The par value of the bond is not always the same price that the market sets for a bond. Like stocks, bonds can be traded in markets above or below their par value. Even if the market value of the bond changes, the coupon rate stays the same and the payout continues until the bond matures.
Essentially, investors like bonds because they represent predictable, annual income with a promise to repay the principal loan amount. They are often seen as less risky than stocks for this reason.
Though bonds are less risky, the downside is that a bondholder does not have an ownership stake in the company like a shareholder. If a company is doing well and the stock price goes up, a bondholder will not partake in the company’s success via stock appreciation.

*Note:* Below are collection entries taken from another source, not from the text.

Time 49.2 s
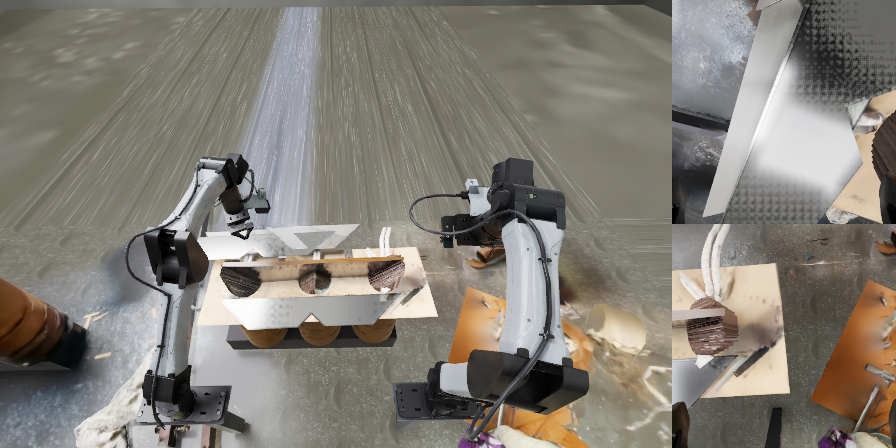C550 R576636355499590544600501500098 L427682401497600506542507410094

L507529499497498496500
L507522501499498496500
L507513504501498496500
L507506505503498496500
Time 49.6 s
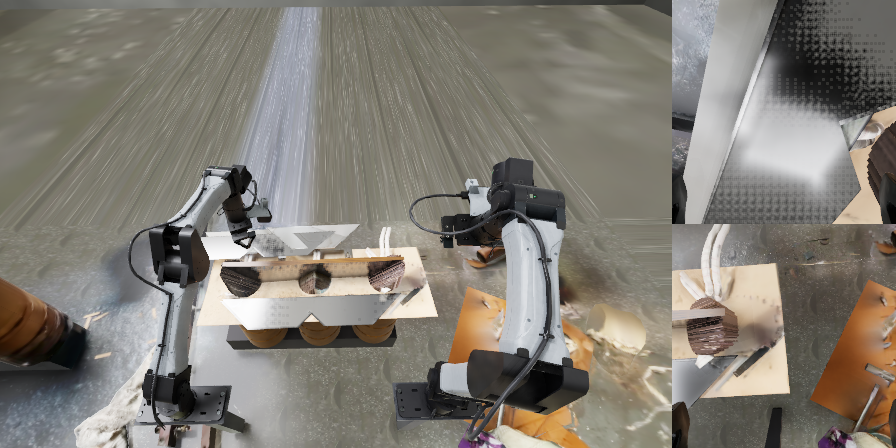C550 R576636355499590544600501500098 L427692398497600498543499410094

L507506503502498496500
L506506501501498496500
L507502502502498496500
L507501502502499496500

An investment in preferred stock can combine the benefits of stock ownership, like appreciation, with the predictability of regular income with dividend payments. Interested in preferred stock? Here’s how it works.
Like bonds, preferred stock has a par value—typically £100 or £25. There’s no maturity date but there is a yield or effective interest rate that is expressed as a percentage of the par value. The yield represents the amount of income a preferred stockholder can expect as a dividend payment each year.
For example, preferred stock with a par value of £25 and a stated annual dividend of 10% would pay £2.50 per year. Unlike bonds, however, the par value is not a guarantee of repayment and can lose all of its value if a company cannot meet all of its financial obligations. Preferred stock is like a stock because the value of the shares can fluctuate above or below the initial purchase price.
You should also know that preferred stock owners do not have voting rights. They do, however, have priority over common stockholders when it comes to getting paid in case a company becomes insolvent or has to suspend dividend payments.
When it’s time to pay all stakeholders like lenders and investors, preferred stockholders have priority over common stock owners (but are subordinate to bondholders.) Preferred shareholders must also be paid before common stock shareholders when it comes to receiving dividend payments.
Lastly, it doesn’t hurt to know about convertible preferred stock. Convertible preferred stock can be converted into common stock shares. You have the option to convert your shares at will or the issuing company can force a conversion. When you convert your preferred stock, you are giving up your rights as a preferred stock shareholder.
Pros and Cons of each type of stock
The pros and cons of each type of stock will really just come down to your investing preference and how that aligns with your personal financial goals.
Pros of preferred stock
Regular, predictable, dividend payments
Prioritized repayment over common stock shareholders
Can benefit from stock appreciation
Cons of preferred stock
Low trading volume: Purchasing preferred stock is not very common. It could be difficult to buy and sell shares at times.
Subordination to bondholders: If a company experiences insolvency, bondholders are paid before preferred stockholders.
Rising interest rates: Can make preferred stock less attractive if better returns are available with other investments (i.e. common stock, bonds, etc.).
Possible suspension of dividend payments, which could occur if a company faces financial trouble.
Pros of common stock
Can benefit from stock appreciation
Cons of common stock
Taking losses when the value of a stock drops
Taking losses in the case of insolvency
Which kind of type of stock is right for me?
This will all depend on your tolerance for risk, preferred investing strategy and even the stage of life you are in. The important thing here is that you commit to investing and not get “analysis paralysis” trying to pick the perfect type of stock.
Remember, you can always get a combination of different stock types. You don’t have to pick one or the other if you’d like to try investing in both. If you are not happy with the type of stock you’ve invested in, you can always sell it and try again with another investment that suits your investing strategy better.